2. Any Memory pages changed during the first copy step are then copied to the other Hyper-V cluster node. Each memory page is 4 kilobytes. For example, if the virtual machine were configured to use 512MB of RAM, then the used memory pages in the 512MB of memory are copied to the other node. During the copy process, the Hyper-V node running the virtual machine monitors the memory pages and tracks any that have changed during the first copy process. During this step, the virtual machine continues to run and users are able to access it. Hyper-V then copies the changed memory pages to the other node and monitors for any more changes while it completes the copy and repeats the process as needed.

3. Once the memory pages are copied, then Hyper-V moves the register and device state of the virtual machine to the other node.
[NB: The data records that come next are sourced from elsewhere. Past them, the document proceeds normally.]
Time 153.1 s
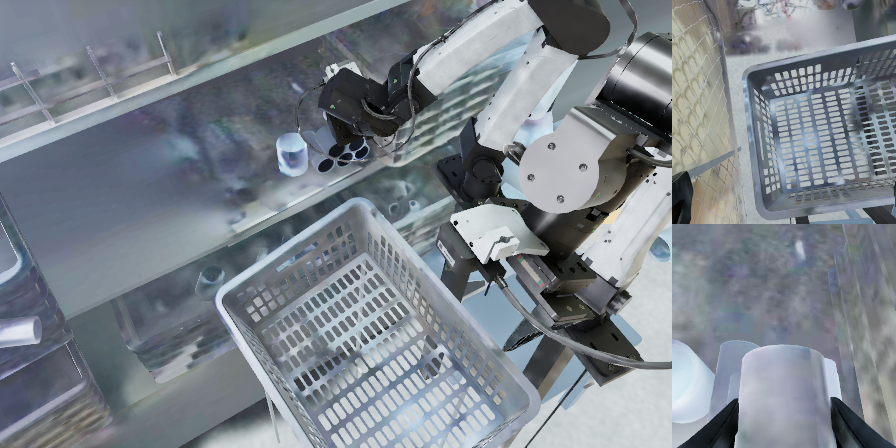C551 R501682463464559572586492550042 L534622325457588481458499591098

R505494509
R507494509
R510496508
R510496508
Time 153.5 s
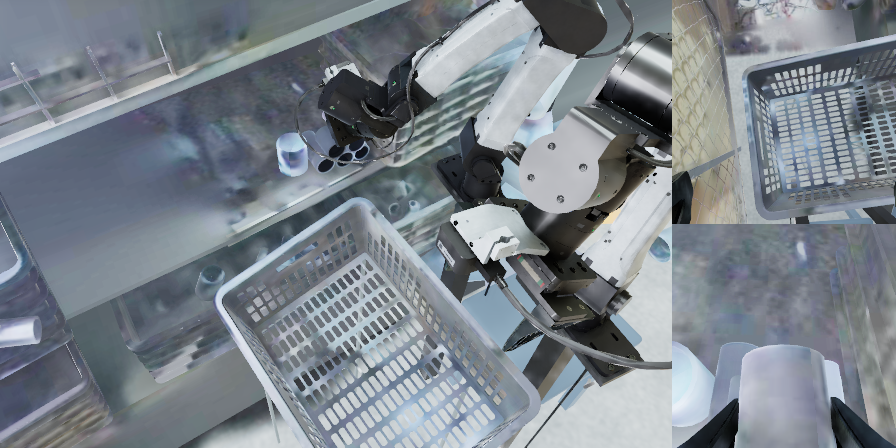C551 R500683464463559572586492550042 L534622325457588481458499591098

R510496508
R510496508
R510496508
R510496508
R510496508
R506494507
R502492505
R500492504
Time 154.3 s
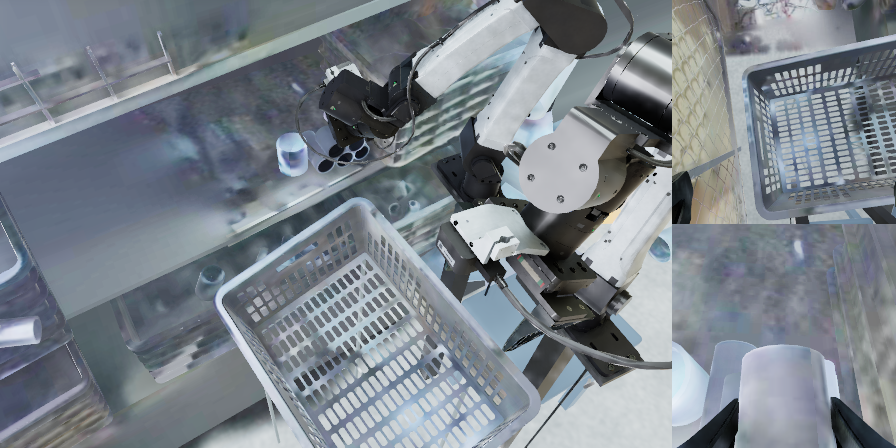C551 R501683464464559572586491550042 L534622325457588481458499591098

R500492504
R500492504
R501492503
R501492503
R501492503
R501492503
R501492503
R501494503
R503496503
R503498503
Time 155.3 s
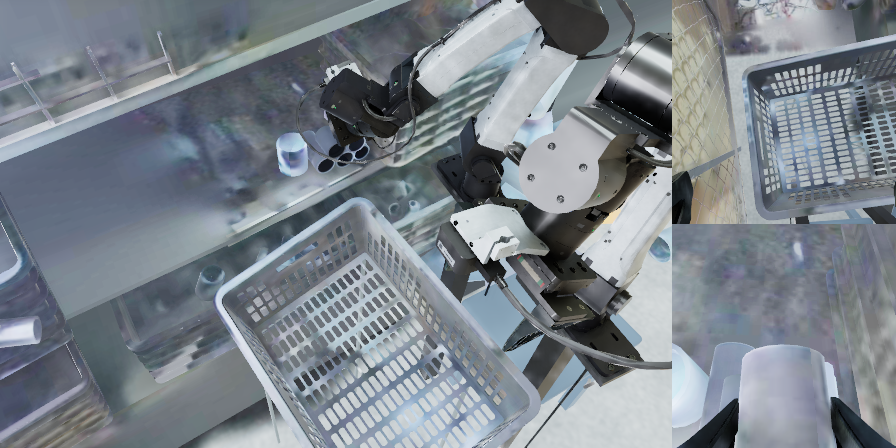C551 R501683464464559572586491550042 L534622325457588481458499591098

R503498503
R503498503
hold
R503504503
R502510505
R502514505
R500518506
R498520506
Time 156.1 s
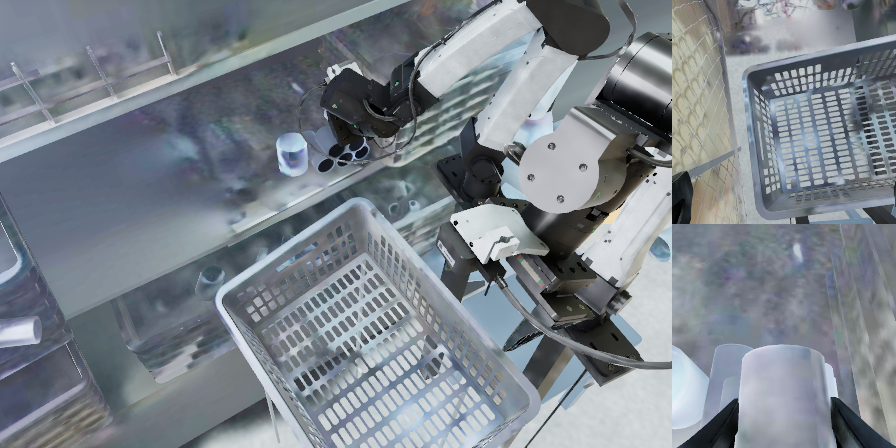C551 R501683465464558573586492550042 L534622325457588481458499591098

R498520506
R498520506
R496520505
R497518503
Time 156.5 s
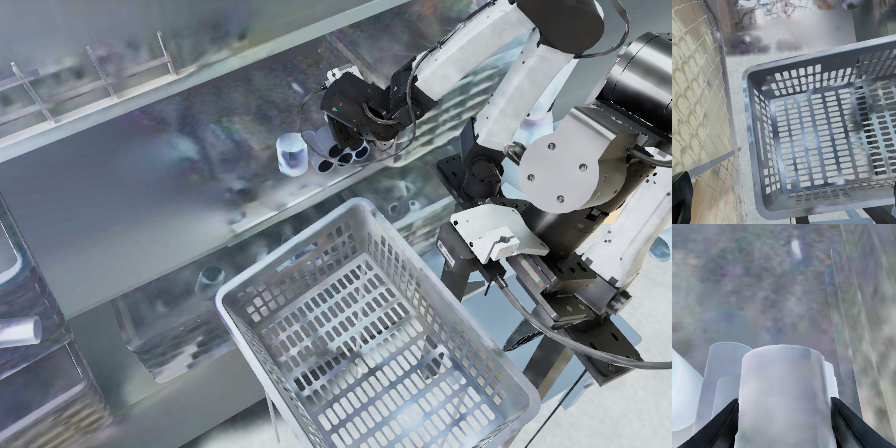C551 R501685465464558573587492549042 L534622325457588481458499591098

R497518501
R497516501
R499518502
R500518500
After the changed memory pages are copied completely to the other node, then the other node will have the same memory as the previous location of the virtual machine.

4. The storage handles for the disk device are moved to the other node and control of the disk device is also passed to the other node.
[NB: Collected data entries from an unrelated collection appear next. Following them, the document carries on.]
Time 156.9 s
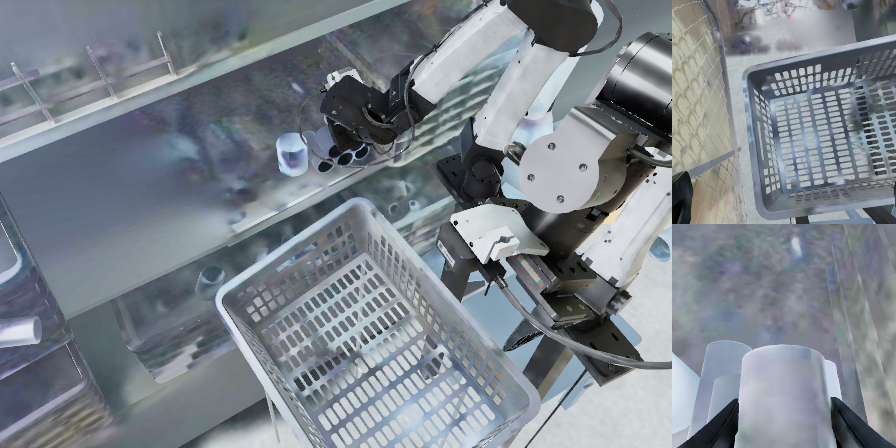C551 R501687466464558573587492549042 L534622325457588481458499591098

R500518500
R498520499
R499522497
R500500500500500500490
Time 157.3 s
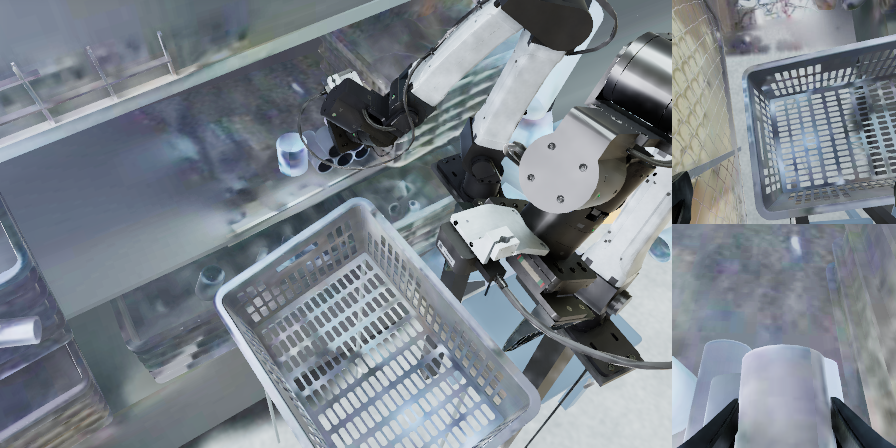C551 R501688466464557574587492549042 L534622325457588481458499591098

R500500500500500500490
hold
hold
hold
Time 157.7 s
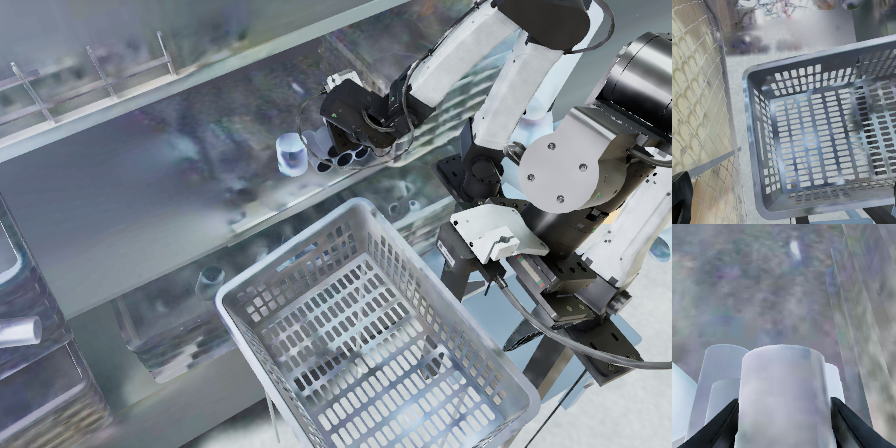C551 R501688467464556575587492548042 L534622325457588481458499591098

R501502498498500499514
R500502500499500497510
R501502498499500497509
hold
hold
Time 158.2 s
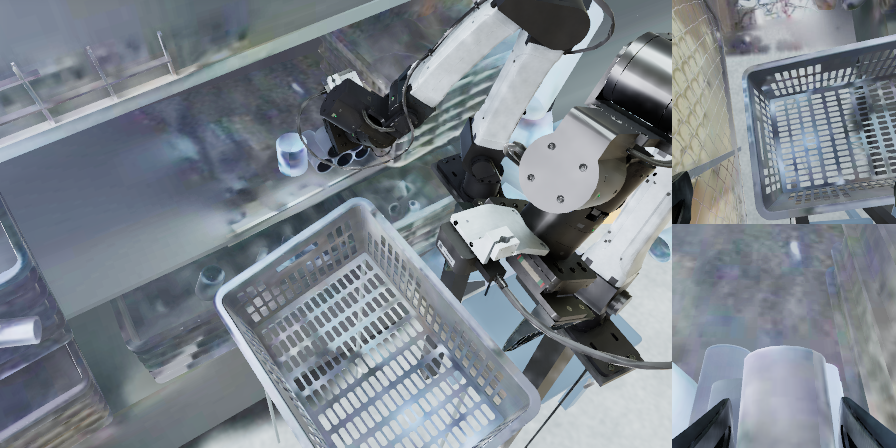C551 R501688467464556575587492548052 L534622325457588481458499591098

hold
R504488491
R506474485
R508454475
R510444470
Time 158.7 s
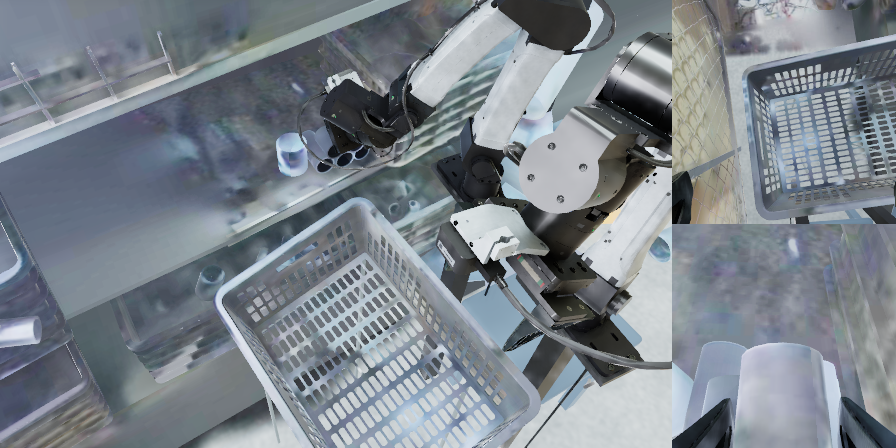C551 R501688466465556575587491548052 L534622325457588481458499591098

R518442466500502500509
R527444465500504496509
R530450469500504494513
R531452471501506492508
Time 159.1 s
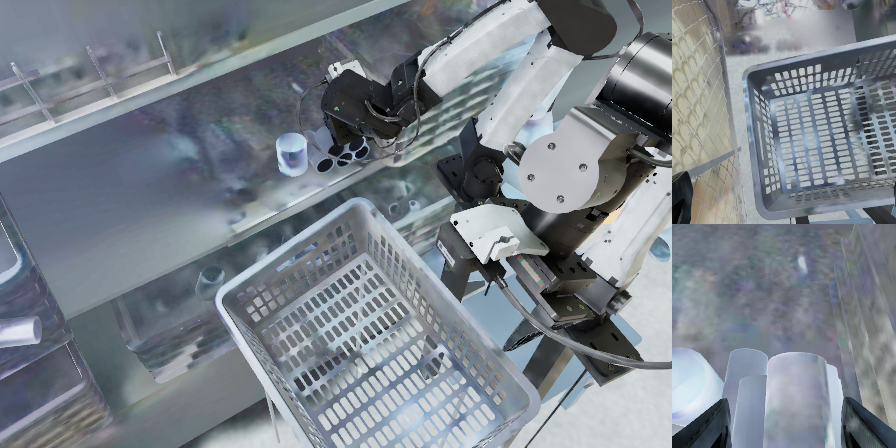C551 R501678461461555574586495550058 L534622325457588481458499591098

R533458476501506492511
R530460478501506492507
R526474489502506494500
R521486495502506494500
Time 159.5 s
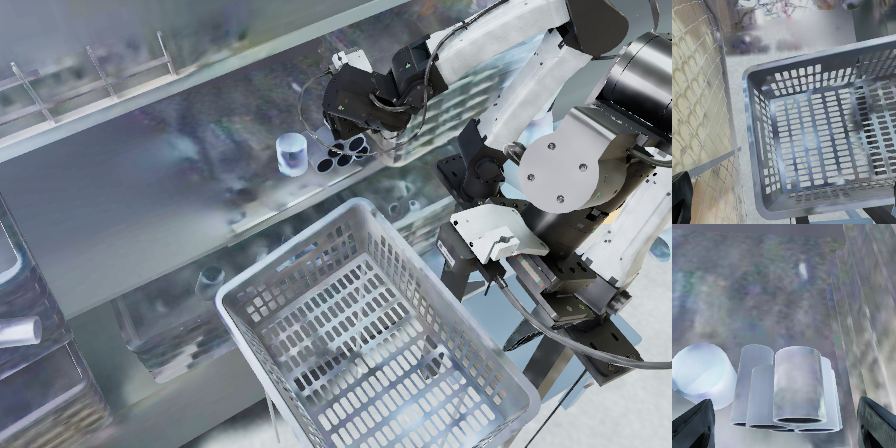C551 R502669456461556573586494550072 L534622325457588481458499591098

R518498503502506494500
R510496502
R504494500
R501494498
5. The Hyper-V virtual machine then comes online on the other Hyper-V cluster node.

6. The new node that now has full control of the virtual machine then sends a gratuitous ARP to the switch to ensure that the new MAC address of the new node is now the owner of the virtual machine and its associated TCP/IP address.

The overall process takes less time than the TCP timeout for the virtual machine moving to the other node, so users do not
experience and downtime and their access continues as normal.
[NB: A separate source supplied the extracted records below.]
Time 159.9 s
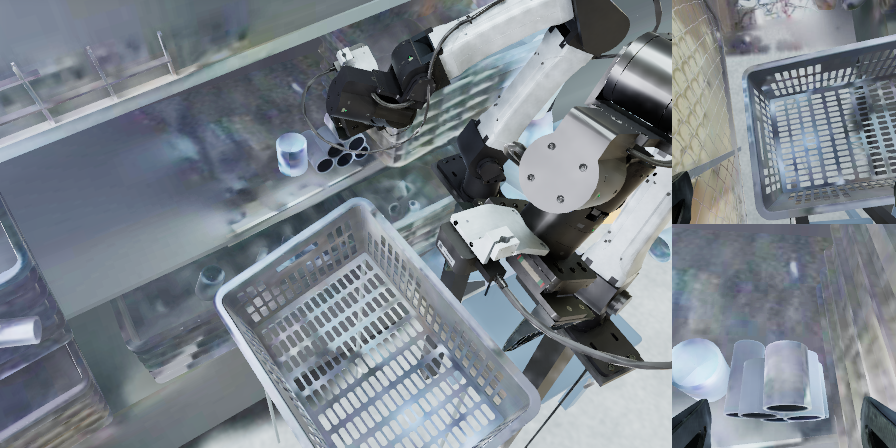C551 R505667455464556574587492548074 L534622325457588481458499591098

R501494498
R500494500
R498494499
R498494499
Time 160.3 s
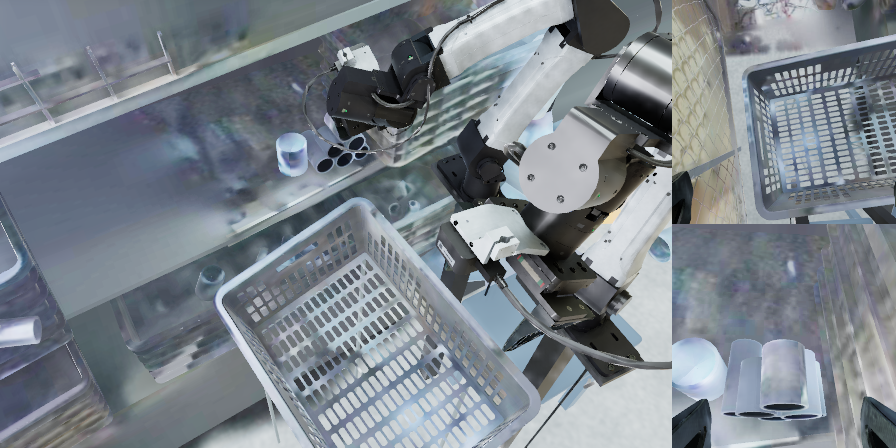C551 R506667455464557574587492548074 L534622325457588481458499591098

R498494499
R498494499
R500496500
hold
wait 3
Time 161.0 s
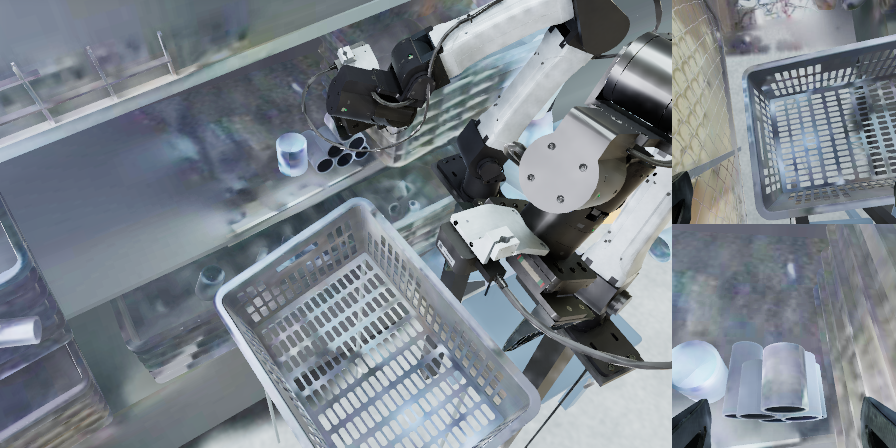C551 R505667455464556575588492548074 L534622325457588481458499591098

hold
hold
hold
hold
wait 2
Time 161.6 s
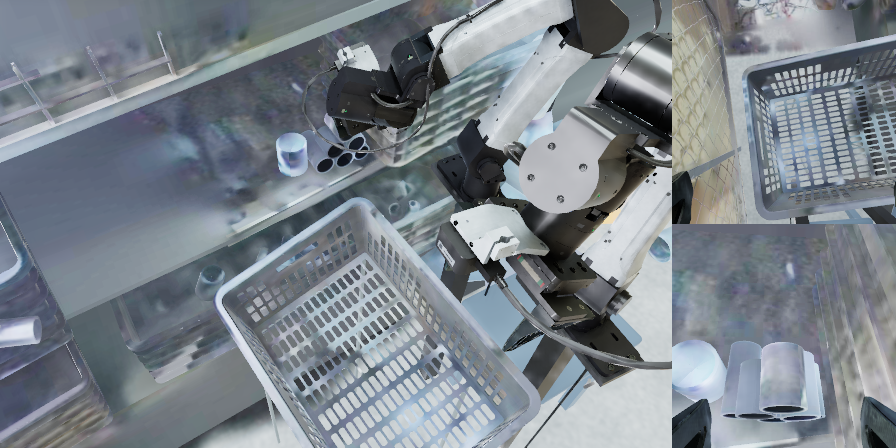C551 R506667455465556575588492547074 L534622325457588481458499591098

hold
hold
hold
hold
Only Windows Server 2008 R2 supports live migration.

The live migration process moves a running VM from the source physical host to a destination physical host as quickly as possible. A live migration is initiated by an administrator through one of the methods listed below. The speed of the process is partially dependent on the hardware used for the source and destination physical computers, as well as the network capacity.

Live migrations can be started three different ways:

1. Administrators can start the migration by using the Failover Cluster Management console.

2. Administrators can start the migration by using the Virtual Machine Manager administration console.

3. An administrator can start the migration by using a WMI or PowerShell script.

CSVs are not required for live migrations, but they are more efficient.

Highly Available Storage

High availability is implemented to meet business requirements. One of the most important components that needs to be highly available is disk storage. In recent years, companies are becoming very aware that despite all of their investment in server clustering, they need to do more to protect the information, applications, and services that use disk storage. The need for high availability storage is extremely important when it comes to Hyper-V virtual machines and making sure they are available in the event of a SAN failure. Clustering the virtual machines is the first step in protecting them. Adding highly available storage is the next step is fully protecting the virtual machines hosted on Hyper-V nodes.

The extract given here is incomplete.